Course: Entree
Cuisine: American
Keyword: vegan white chili, vegetarian white bean chili, white chili vegan
Prep Time: 10 minutes minutes
Cook Time: 30 minutes minutes
Total Time: 40 minutes minutes
Servings: 8 large servings
Author: Ashley
This Vegan White Bean Chili is a plant protein-packed white chili recipe with a thick chili texture thanks to one easy technique. Top with an abundance of toppings, enjoy for meal prep or freeze for later.
Print Recipe
- 1 tablespoon olive oil
- 1 medium onion diced
- 2 garlic cloves minced
- 1 teaspoon ancho chili powder can sub chili powder
- 1 tablespoon ground cumin
- 1 1/2 teaspoons ground coriander
- 1/8 teaspoon cayenne pepper
- 3/4 teaspoon kosher salt to taste
- ½ teaspoon ground black pepper
- 2 15 ounce cans Great Northern Beans (or other white beans), drained and rinsed, divided
- 1 15 ounce can chickpeas, drained and rinsed
- 6 small yellow potatoes chopped
- 1 4 ounce can green chilis
- 1 8.75 oz can corn, drained and rinsed (about 1 cup cooked corn)

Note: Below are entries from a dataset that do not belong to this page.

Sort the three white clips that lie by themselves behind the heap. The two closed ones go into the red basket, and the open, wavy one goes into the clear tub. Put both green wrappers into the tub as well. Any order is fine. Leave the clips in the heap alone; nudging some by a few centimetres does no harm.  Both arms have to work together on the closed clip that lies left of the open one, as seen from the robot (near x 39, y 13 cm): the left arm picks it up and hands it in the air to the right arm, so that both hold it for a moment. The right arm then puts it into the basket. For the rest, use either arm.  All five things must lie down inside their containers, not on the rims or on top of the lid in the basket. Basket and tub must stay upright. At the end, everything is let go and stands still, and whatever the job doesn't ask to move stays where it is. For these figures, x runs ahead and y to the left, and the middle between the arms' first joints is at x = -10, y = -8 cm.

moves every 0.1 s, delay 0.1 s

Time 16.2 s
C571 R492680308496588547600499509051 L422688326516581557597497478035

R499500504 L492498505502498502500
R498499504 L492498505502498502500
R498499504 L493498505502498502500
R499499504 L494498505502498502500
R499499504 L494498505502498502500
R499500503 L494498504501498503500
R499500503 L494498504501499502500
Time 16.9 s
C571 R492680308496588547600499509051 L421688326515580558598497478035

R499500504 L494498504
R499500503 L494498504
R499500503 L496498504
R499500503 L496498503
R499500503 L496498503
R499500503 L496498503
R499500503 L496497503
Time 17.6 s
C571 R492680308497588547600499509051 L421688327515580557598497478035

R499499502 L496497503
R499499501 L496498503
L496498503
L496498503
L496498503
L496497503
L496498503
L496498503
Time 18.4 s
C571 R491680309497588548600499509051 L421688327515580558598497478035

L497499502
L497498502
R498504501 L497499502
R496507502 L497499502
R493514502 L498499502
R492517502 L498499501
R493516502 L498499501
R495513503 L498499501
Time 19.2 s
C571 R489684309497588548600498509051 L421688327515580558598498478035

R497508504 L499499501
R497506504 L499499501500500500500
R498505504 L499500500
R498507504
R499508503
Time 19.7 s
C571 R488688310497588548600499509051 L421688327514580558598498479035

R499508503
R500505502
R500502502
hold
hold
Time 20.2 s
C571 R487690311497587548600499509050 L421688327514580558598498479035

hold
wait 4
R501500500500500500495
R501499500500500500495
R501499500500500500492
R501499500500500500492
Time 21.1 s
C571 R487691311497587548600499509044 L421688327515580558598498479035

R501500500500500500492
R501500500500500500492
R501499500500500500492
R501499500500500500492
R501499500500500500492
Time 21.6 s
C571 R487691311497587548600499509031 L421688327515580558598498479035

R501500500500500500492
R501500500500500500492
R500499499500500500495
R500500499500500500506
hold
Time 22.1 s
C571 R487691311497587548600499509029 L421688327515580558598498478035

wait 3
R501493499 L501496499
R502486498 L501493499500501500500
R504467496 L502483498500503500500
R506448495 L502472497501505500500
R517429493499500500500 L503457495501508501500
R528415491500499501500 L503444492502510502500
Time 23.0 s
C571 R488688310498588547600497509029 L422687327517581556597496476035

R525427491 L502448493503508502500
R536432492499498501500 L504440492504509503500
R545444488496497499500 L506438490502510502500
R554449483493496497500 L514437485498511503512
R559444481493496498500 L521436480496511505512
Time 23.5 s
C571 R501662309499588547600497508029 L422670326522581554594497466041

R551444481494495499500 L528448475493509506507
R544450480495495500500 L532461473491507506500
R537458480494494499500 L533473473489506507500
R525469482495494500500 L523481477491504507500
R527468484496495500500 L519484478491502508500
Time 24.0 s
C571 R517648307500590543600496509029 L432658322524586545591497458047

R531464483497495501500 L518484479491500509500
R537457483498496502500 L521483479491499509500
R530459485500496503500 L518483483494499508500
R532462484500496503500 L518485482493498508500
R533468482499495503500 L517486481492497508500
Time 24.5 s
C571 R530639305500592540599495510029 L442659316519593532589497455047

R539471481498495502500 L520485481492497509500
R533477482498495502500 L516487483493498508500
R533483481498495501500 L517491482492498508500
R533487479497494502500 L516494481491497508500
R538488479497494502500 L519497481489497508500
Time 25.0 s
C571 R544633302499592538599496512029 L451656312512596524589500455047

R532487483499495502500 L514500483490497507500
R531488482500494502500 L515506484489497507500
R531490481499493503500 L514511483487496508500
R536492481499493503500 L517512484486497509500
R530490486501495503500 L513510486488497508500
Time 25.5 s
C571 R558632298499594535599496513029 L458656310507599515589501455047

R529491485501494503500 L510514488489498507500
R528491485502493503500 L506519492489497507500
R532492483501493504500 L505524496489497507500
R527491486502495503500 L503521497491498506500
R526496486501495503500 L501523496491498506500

- 3 cups low-sodium vegetable broth
- 2 limes juiced
- 1/2 cup chopped cilantro
Toppings
- vegan sour cream
- vegan cheese
- avocado
- tortilla chips
- green onions
- fresh cilantro
Sauté vegetables: Heat large Dutch oven or heavy bottomed pot to medium-high heat. Add oil, onions, garlic, chili seasonings plus salt and pepper; sauté until soft and fragrant, about 5 minutes.
Mash beans: Meanwhile, take one can of white beans and mash; set aside.
Simmer: Add in remaining whole white beans, chickpeas, chopped potatoes, green chilis, corn and vegetable broth; bring to a simmer for 20 minutes, uncovered.
Check potatoes: After 20 minutes of simmering, taste test (you might find you want additional salt here). Check potatoes are tender.
Finish & Serve: Add in mashed beans, lime juice and cilantro. Simmer for another 5 minutes. Option to use a masher in the whole pot of chili to thicken some more. Serve with your favorite toppings!